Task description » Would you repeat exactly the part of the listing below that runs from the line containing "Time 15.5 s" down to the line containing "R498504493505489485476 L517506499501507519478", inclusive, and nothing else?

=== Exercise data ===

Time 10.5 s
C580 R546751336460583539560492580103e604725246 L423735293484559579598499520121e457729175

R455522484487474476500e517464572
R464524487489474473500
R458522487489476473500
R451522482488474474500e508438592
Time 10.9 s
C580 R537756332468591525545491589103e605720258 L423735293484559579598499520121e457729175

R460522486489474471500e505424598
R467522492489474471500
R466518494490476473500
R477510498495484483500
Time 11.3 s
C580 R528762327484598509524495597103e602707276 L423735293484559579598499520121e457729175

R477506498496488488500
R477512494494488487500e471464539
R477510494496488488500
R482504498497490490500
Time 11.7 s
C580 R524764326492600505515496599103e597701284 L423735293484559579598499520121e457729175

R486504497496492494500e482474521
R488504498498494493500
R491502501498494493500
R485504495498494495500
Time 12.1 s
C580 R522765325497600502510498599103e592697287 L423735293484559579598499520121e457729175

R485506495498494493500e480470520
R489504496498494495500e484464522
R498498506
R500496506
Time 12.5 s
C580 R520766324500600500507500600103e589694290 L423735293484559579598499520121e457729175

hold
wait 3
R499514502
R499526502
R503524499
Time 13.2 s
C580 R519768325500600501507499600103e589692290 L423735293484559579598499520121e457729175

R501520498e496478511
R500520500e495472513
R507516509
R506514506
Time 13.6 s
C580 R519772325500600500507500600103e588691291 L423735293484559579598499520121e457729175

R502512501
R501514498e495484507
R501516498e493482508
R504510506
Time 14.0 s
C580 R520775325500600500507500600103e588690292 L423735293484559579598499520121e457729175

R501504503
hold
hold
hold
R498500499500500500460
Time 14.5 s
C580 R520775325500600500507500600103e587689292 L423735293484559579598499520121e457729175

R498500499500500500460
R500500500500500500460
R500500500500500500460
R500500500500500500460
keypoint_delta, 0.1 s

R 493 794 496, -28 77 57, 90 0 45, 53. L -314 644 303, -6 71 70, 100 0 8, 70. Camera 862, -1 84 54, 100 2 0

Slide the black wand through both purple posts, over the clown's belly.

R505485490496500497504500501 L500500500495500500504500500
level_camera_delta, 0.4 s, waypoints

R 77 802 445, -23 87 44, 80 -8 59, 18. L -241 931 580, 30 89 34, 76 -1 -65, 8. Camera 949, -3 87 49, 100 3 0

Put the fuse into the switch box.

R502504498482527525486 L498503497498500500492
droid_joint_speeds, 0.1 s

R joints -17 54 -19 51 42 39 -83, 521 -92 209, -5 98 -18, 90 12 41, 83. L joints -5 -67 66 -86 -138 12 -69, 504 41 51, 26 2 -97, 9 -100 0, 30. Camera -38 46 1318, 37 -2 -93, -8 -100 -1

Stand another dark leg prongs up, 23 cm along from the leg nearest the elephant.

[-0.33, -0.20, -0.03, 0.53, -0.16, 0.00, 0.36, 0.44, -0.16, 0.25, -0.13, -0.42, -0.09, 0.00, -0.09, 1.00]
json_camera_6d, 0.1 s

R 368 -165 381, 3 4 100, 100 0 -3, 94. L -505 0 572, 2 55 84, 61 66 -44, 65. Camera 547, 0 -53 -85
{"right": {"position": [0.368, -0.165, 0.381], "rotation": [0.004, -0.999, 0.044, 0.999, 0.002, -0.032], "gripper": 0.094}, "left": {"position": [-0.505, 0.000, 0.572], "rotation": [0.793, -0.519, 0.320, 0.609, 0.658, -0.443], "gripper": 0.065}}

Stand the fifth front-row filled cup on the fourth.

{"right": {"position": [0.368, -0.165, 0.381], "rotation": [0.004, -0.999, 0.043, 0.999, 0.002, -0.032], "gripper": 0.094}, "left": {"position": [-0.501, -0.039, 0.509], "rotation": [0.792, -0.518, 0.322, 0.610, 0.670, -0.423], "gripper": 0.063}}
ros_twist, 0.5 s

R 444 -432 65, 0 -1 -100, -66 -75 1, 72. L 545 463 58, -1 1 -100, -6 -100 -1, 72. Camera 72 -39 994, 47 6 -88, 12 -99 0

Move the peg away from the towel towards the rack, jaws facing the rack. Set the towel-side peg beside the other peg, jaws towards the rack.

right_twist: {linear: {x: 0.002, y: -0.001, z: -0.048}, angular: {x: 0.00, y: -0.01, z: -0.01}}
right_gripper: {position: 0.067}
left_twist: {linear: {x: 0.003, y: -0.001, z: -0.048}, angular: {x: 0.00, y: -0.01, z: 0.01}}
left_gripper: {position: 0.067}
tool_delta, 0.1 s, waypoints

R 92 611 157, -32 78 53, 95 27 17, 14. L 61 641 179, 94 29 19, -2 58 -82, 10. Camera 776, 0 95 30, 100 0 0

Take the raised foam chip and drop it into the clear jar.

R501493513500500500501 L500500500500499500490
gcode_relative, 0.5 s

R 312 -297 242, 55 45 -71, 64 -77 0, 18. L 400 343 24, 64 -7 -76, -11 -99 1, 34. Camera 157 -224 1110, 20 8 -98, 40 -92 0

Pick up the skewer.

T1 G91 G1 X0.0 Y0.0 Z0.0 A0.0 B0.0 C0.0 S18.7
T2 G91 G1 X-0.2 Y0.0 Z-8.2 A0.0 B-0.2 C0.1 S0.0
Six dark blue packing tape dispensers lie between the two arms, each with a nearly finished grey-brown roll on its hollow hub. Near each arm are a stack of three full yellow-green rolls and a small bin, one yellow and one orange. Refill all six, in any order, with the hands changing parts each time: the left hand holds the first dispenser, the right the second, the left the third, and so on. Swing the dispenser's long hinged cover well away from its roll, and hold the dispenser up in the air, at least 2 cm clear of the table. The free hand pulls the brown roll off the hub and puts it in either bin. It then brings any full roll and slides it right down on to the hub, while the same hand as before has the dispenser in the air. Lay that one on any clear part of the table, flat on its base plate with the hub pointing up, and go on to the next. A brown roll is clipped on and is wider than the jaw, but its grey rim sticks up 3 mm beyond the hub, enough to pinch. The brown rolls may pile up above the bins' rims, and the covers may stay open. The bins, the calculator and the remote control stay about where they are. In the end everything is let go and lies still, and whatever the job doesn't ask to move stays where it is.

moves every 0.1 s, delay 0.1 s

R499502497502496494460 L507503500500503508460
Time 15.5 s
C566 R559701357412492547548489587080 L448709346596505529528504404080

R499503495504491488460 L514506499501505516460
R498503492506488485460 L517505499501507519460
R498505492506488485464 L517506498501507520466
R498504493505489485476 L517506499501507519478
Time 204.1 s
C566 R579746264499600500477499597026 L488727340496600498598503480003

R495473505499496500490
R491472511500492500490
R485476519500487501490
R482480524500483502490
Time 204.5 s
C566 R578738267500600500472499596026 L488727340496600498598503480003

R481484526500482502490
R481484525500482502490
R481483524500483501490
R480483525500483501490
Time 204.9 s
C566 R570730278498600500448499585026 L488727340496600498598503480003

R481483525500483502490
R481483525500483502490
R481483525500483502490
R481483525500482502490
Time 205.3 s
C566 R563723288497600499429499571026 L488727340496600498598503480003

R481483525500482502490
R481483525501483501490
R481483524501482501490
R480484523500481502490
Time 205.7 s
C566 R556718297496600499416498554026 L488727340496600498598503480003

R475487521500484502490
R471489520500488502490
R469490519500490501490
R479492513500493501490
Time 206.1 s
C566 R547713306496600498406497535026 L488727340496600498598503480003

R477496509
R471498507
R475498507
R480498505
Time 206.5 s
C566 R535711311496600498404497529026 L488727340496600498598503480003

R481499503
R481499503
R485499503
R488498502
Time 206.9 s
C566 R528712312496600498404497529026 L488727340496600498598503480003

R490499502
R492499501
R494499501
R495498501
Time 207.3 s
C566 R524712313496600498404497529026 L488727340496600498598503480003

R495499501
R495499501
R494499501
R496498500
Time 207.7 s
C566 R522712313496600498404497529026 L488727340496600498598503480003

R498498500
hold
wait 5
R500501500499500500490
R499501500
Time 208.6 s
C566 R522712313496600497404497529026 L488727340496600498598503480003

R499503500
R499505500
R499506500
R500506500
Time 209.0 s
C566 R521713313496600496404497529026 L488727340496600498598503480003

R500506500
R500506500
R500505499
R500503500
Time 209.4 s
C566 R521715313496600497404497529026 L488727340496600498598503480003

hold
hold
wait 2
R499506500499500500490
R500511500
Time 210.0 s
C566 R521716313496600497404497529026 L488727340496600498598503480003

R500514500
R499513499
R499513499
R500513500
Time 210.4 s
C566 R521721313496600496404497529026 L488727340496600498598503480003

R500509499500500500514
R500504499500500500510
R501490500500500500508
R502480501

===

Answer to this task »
Time 15.5 s
C566 R559701357412492547548489587080 L448709346596505529528504404080

R499503495504491488460 L514506499501505516460
R498503492506488485460 L517505499501507519460
R498505492506488485464 L517506498501507520466
R498504493505489485476 L517506499501507519478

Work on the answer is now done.